Shoutout to my Kaggle partner on this competition: Nathan Hubens
In the Freesound Audio Tagging 2019 competition participants were given audio clips and challenged to write a program that could identify the sounds in each clip. Clips could contain multiple sounds from up to 80 categories.
Here’s a clip that contains both the label
The audio clips come from two sources:
- A carefully human-curated dataset
- A noisy dataset with many mislabeled examples
The organizers of this contest wanted to see whether or not participants could find a clever way of using the noisy dataset to improve overall model performance. Labels in both datasets were roughly balanced.
Participants’ programs were tested against a separate, withheld curated test set. This was important to keep in mind when generating a validation set. In order to match our validation set as closely to the test set as possible we wanted to make sure it only contained curated samples as well.
It was also important to ensure that our validation set was label balanced. To achieve this we used an approach called
MultiLabelStratifiedKFolds which allows us to generate label-balanced validation sets. Credit to trent-b’s iterative-stratification package for this.
Stuff We Tried That Worked
LogMel Spectrograms – One of the most common approaches in this competition was to take the raw audio input and transform it into a visual spectrogram. After this we could use traditional image recognition techniques (Convolutional Neural Networks) to distinguish between the spectrogram of different sounds. LogMel Spectrograms are widely reported to be the most effective waveform for a deep learning system so that’s what we went with.
Repeating Short Sounds – The audio sounds varied from less than 1 second to over 50 seconds. Some participants suggested simply padded the short sounds with blank space to make all sounds a minimum of 3 seconds long. However, this meant that large portions of the image contain only silence. Instead, we repeated short sounds multiple times to make them a minimum of 3 seconds long.
XResNet – XResNet is a modification of the traditional ResNet architecture with a few changes suggested by the paper Bag of Tricks for Image Classification with Convolutional Neural Networks.
Test Time Augmentation – The inputs to our neural network are of fixed size (
128x128) but the audio clips are of variable length. This can cause problems when the sound we’re trying to identify wasn’t located within the crop we’ve taken. To help compensate for this we make sure to take every sequential crop of an image at test time and average the results. This should help guarantee that a given sound is covered by a crop at some point.
Mixup – A data augmentation technique covered in mixup: Beyond Empirical Risk Minimization. We combine two crops from different images into a single image while also combining their labels. This seemed to help prevent our network from being able to overfit the data as we could create a huge number of combinations of images using different images.

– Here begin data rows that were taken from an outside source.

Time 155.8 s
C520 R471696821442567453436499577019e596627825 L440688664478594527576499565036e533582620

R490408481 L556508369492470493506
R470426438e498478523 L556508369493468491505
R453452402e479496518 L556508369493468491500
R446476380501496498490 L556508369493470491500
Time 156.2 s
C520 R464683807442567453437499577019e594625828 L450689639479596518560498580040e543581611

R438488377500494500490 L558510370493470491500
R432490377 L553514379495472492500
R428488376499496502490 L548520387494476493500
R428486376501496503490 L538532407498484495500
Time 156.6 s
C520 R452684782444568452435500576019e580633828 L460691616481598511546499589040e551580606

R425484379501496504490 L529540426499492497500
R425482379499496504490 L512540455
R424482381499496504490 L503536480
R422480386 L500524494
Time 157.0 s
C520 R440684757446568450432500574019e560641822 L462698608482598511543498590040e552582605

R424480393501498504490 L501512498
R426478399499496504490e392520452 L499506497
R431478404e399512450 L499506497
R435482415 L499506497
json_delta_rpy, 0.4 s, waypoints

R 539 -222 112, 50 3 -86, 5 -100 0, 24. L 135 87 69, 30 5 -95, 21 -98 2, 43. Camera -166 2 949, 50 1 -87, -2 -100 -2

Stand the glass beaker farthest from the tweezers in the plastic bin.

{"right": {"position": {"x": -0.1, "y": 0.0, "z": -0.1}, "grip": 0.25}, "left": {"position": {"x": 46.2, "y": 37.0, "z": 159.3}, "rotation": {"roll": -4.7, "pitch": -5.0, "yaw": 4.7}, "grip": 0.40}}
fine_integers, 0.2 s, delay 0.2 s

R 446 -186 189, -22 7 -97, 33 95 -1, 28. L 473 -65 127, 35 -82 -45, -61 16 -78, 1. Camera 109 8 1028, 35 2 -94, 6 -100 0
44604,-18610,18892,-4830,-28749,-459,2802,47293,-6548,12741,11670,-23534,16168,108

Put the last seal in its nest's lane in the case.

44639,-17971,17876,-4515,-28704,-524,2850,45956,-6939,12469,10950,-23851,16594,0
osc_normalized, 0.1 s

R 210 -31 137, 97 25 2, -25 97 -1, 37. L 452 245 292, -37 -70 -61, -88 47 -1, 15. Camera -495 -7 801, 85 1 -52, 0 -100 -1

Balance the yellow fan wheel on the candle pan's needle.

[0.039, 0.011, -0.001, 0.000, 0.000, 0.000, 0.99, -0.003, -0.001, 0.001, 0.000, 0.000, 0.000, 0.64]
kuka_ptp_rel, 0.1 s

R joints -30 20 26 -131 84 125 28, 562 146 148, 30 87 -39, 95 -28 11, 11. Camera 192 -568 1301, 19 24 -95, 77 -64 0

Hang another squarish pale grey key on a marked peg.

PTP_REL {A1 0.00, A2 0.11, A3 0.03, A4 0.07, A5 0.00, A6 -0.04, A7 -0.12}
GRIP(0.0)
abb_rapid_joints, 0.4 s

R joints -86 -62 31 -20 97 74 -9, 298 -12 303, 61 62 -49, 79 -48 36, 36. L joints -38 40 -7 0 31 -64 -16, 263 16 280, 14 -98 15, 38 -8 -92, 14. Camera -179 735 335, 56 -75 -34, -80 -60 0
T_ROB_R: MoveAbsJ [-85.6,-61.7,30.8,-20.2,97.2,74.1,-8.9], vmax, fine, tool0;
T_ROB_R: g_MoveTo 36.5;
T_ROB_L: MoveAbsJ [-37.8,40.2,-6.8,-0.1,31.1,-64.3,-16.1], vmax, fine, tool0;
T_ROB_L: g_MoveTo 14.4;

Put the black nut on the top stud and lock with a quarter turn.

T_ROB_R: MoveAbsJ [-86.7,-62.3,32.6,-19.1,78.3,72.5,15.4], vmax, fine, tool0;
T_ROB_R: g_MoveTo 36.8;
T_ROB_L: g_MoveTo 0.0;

Stuff We Tried That Didn’t Work
Noisy Dataset – We spent a substantial period of time unsuccessfully trying to incorporate the noisy dataset into our system. We tried using label smoothing to reduce the noise introduced by the dataset but still got lower results. We tried finding individual label categories for which the noisy dataset outperformed the clean dataset, but found none.
Using F-Score as a Proxy for Lwlrap – The biggest mistake we made in this contest was trying to use F-score as a proxy metric for lwlrap instead of just using lwlrap metric directly. We figured that as F-score went up so would lwlrap but that was not always the case. Unfortunately we wasted weeks trying to compare approaches and techniques based on F-score. For me this really drilled home the message: “ALWAYS use the competition metric” when designing machine learning systems.
It seems some things just have to be learned the hard way.
Stuff Others Tried That Worked
Noisy Dataset – Other competitors found a lot of success in training the network on the noisy dataset for a number of epochs before switching over and using the curated dataset for the rest of training. This strategy was used by almost every high scoring team.
Data Augmentation – Many competitors used interesting data augmentation techniques such as SpecAugment which masked out entire frequencies or timesteps from audio clips.
Intelligent Ensembling – Some approaches trained multiple models and then ensembled the results of these models. Some combined the results of these models using approaches such as geometric mean blending or an additional MLP.
On the whole the competition went very well. Our team got 95th place out of 880 teams which awarded us both our first Kaggle Bronze Medal!
Our team received an lwlrap score of 0.6943 while the top scoring entry posted a score of 0.7598.